Learning is an ongoing process and never ends. It is the curiosity about your field that keeps us engaged and open-minded. Most composition workshops and courses in various countries I attended in my twenties right after I graduated. The purpose was to expand my worldview and to get as much exposure to the newest musical styles as possible.

Youth and inexperience contain a lot of “hunger” for your beloved and practiced artform. You want to find out who you are and at the same time to understand the overall musical context…. and this “hunger” and learning continues still today. It is my regular practice and an immense pleasure to look at the scores by other composers especially after hearing a piece for the first time and trying to comprehend how it was notated.

I love how much attention you give to the ways musical lines interact and impact each other. Are there any particular sonorities that you find yourself continually returning to in your repertoire?

I gravitate towards my signature sonorities which are like DNA, like a genetic code that is impossible to escape.
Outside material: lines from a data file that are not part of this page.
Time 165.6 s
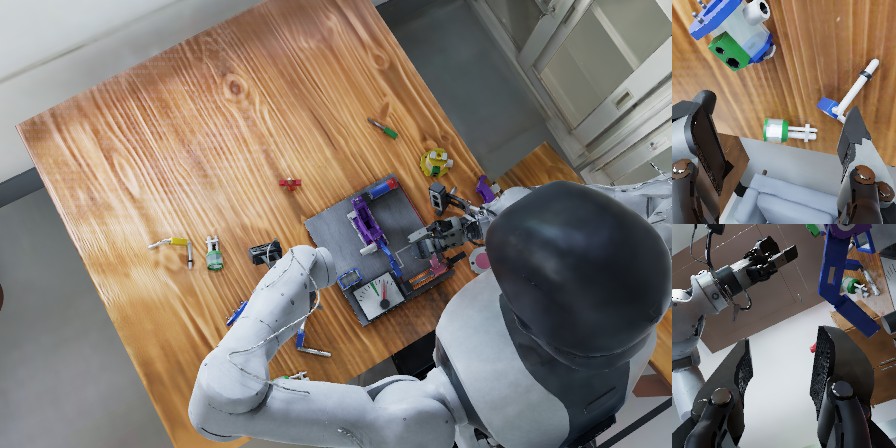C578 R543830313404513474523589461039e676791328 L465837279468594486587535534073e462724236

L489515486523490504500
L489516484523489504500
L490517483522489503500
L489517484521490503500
The method of layering sounds, of having more layers for a single sonic entity that are not necessarily perceived aurally is also of particular interest to me. This evolves into considerations of density and transparency within the textures, with the multiplicity of lines and relationships between them.

In vocal music I’m drawn to the shifting overtones of a single pitch achieved by changing vowels while sustaining the pitch. It has a certain mystique and a set of unique characteristics, something unexplainable by words….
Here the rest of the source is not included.